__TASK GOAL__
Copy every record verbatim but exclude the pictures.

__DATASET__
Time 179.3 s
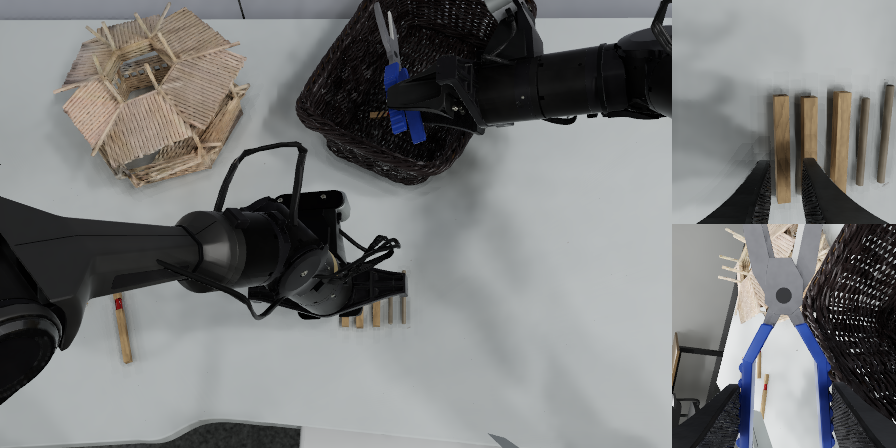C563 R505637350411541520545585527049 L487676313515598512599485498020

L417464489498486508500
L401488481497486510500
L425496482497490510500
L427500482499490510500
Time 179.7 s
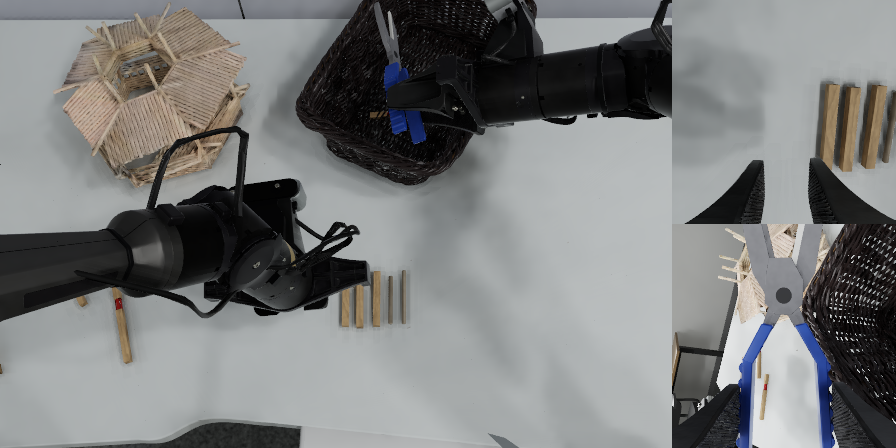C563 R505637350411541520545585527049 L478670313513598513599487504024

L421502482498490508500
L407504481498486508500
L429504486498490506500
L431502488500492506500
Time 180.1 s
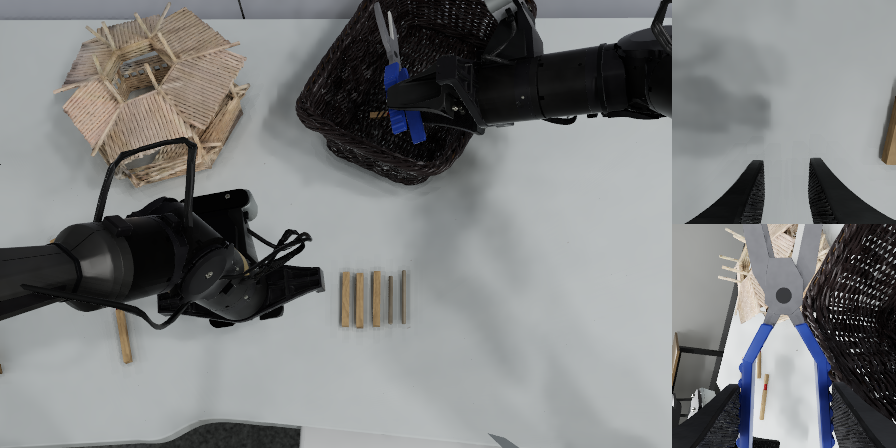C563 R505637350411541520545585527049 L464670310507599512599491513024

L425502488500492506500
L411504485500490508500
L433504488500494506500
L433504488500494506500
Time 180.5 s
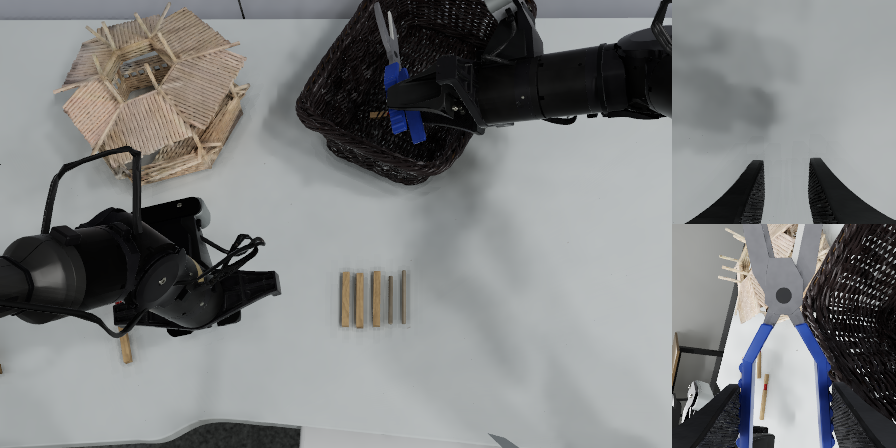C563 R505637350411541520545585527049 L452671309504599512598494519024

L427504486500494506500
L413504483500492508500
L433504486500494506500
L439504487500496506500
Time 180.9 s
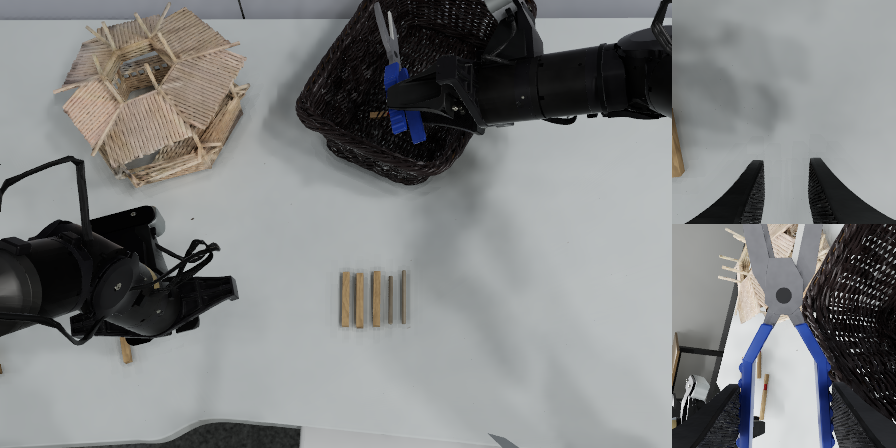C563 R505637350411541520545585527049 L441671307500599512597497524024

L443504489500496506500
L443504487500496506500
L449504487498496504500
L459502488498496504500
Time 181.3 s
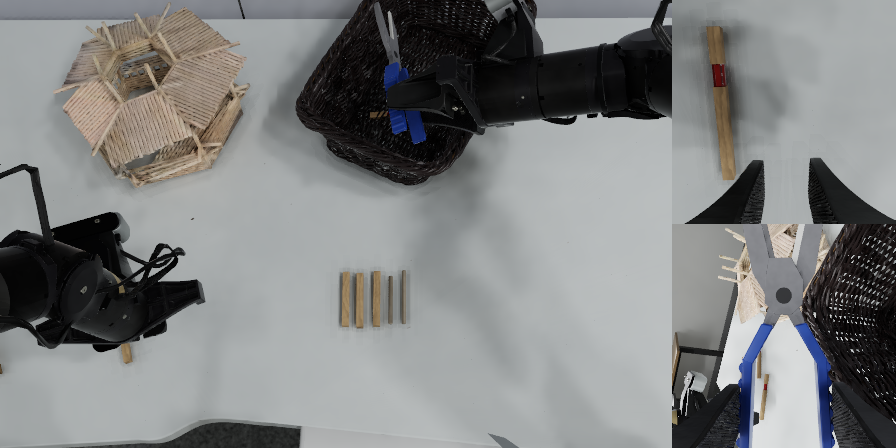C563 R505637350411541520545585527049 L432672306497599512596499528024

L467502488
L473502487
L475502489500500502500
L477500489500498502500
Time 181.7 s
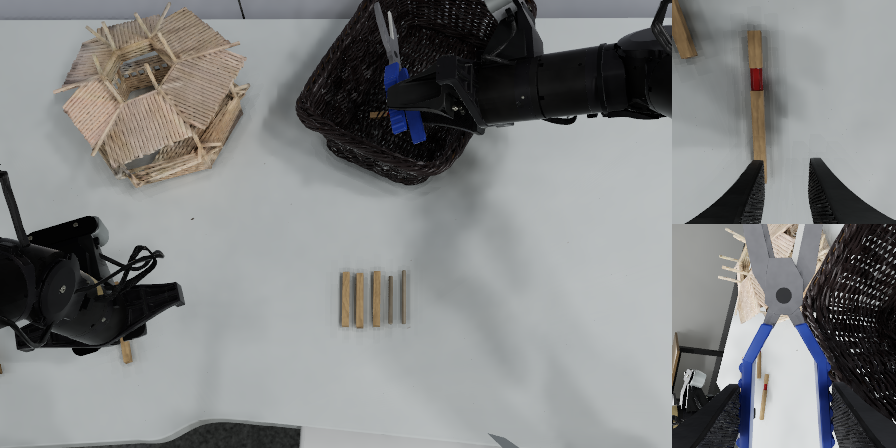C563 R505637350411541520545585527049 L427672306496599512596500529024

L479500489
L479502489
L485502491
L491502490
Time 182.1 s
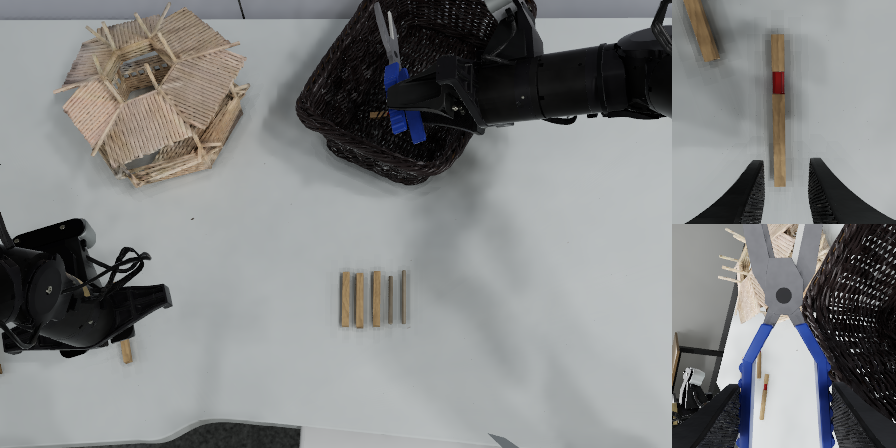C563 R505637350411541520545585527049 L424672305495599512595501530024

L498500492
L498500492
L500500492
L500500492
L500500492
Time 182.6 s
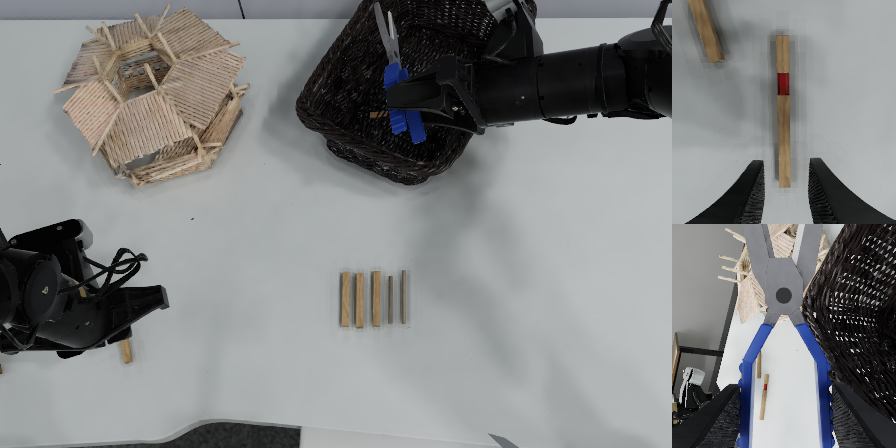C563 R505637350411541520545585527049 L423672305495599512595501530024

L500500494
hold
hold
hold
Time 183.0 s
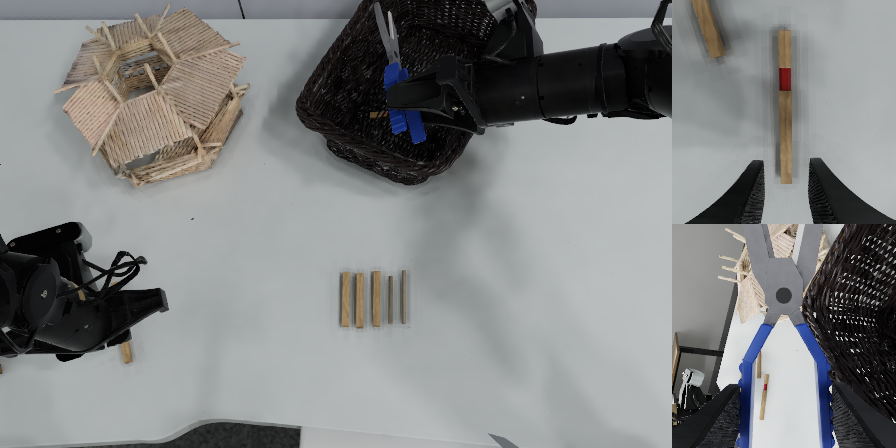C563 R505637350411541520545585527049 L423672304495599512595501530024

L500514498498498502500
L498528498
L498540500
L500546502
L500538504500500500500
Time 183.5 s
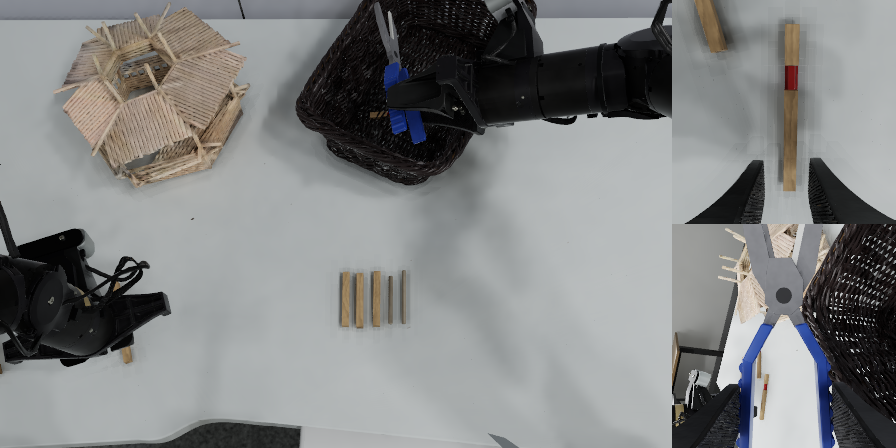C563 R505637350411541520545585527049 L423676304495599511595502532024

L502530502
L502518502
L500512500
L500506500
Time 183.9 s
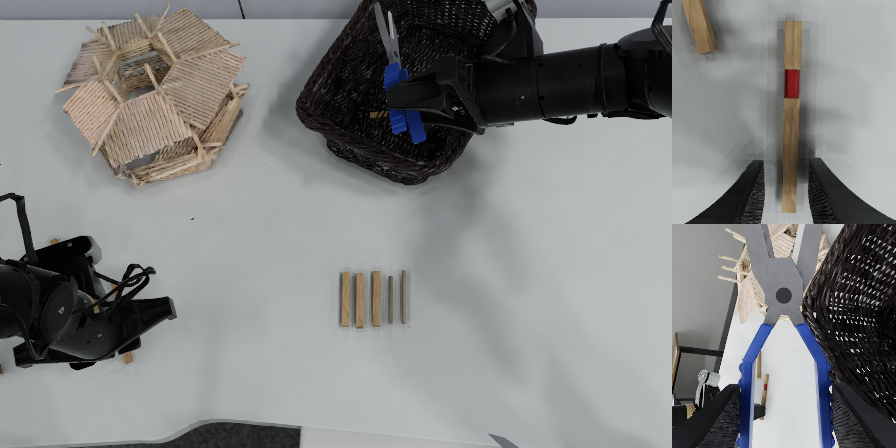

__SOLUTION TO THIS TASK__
Time 179.3 s
C563 R505637350411541520545585527049 L487676313515598512599485498020

L417464489498486508500
L401488481497486510500
L425496482497490510500
L427500482499490510500
Time 179.7 s
C563 R505637350411541520545585527049 L478670313513598513599487504024

L421502482498490508500
L407504481498486508500
L429504486498490506500
L431502488500492506500
Time 180.1 s
C563 R505637350411541520545585527049 L464670310507599512599491513024

L425502488500492506500
L411504485500490508500
L433504488500494506500
L433504488500494506500
Time 180.5 s
C563 R505637350411541520545585527049 L452671309504599512598494519024

L427504486500494506500
L413504483500492508500
L433504486500494506500
L439504487500496506500
Time 180.9 s
C563 R505637350411541520545585527049 L441671307500599512597497524024

L443504489500496506500
L443504487500496506500
L449504487498496504500
L459502488498496504500
Time 181.3 s
C563 R505637350411541520545585527049 L432672306497599512596499528024

L467502488
L473502487
L475502489500500502500
L477500489500498502500
Time 181.7 s
C563 R505637350411541520545585527049 L427672306496599512596500529024

L479500489
L479502489
L485502491
L491502490
Time 182.1 s
C563 R505637350411541520545585527049 L424672305495599512595501530024

L498500492
L498500492
L500500492
L500500492
L500500492
Time 182.6 s
C563 R505637350411541520545585527049 L423672305495599512595501530024

L500500494
hold
hold
hold
Time 183.0 s
C563 R505637350411541520545585527049 L423672304495599512595501530024

L500514498498498502500
L498528498
L498540500
L500546502
L500538504500500500500
Time 183.5 s
C563 R505637350411541520545585527049 L423676304495599511595502532024

L502530502
L502518502
L500512500
L500506500
Time 183.9 s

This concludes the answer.